Слушая рассказ женщины, Тань Цзунь еле сдерживал свою радость.
— Ах, вот в чем дело! — сказал он. — Если все обойдется, так ладно. А вот если муж умрет, сейчас же прибеги мне сказать. Можешь на меня положиться. Я замолвлю за тебя словечко перед начальником уезда, и мы *заставим Лу Наня пораскошелиться ! Так что проживешь в довольстве до конца своих дней.
— Если господин секретарь согласился мне помочь, что я могу желать лучшего! — радостно воскликнула женщина.
Во время их разговора подошел Ню Вэнь. Цзинь рассказала ему все, и они вместе направились домой. Когда они выходили из ворот ямыня, Тань Цзунь прокричал им вдогонку:
— Если что-нибудь стрясется, сразу же сообщите мне!
Не прошло и часа, как Цзинь и Ню Вэнь были дома.

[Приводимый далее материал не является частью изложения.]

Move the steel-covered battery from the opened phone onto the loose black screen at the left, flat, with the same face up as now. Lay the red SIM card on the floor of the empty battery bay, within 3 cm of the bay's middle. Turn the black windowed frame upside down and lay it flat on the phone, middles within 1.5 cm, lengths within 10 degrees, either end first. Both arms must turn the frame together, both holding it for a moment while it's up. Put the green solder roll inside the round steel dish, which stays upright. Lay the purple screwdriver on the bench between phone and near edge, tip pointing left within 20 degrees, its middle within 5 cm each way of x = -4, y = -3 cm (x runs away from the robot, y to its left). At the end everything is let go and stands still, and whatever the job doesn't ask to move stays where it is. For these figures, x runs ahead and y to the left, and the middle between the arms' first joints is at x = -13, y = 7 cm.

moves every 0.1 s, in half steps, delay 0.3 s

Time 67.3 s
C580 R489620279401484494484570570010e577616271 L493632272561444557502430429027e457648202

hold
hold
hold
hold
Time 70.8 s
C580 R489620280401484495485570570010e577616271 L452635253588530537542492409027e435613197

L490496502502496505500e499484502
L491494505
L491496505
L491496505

В комнате царила абсолютная тишина: дыхания больного не было слышно. Подойдя к кровати, они ужаснулись: больной лежал, неподвижно вытянувшись на кровати. Когда он умер, не известно. Цзинь заплакала во весь голос. Действительно:
Супруги при жизни, скажу вам по правде, Не больше, чем птицы из рощи одной: *«Великому сроку» предел наступает, И каждый своею дорогой летит.На плач вдовы со всех сторон сбежались соседи.
— Подумать только, — причитали они. — Ведь он же был здоров и силен, как тигр! Как мог он так скоро умереть! Бедный, бедный!
— Хватит плакать! — сказал Ню Вэнь вдове. — Прежде всего надо сообщить о его смерти моему хозяину, а потом уж позаботимся об остальном.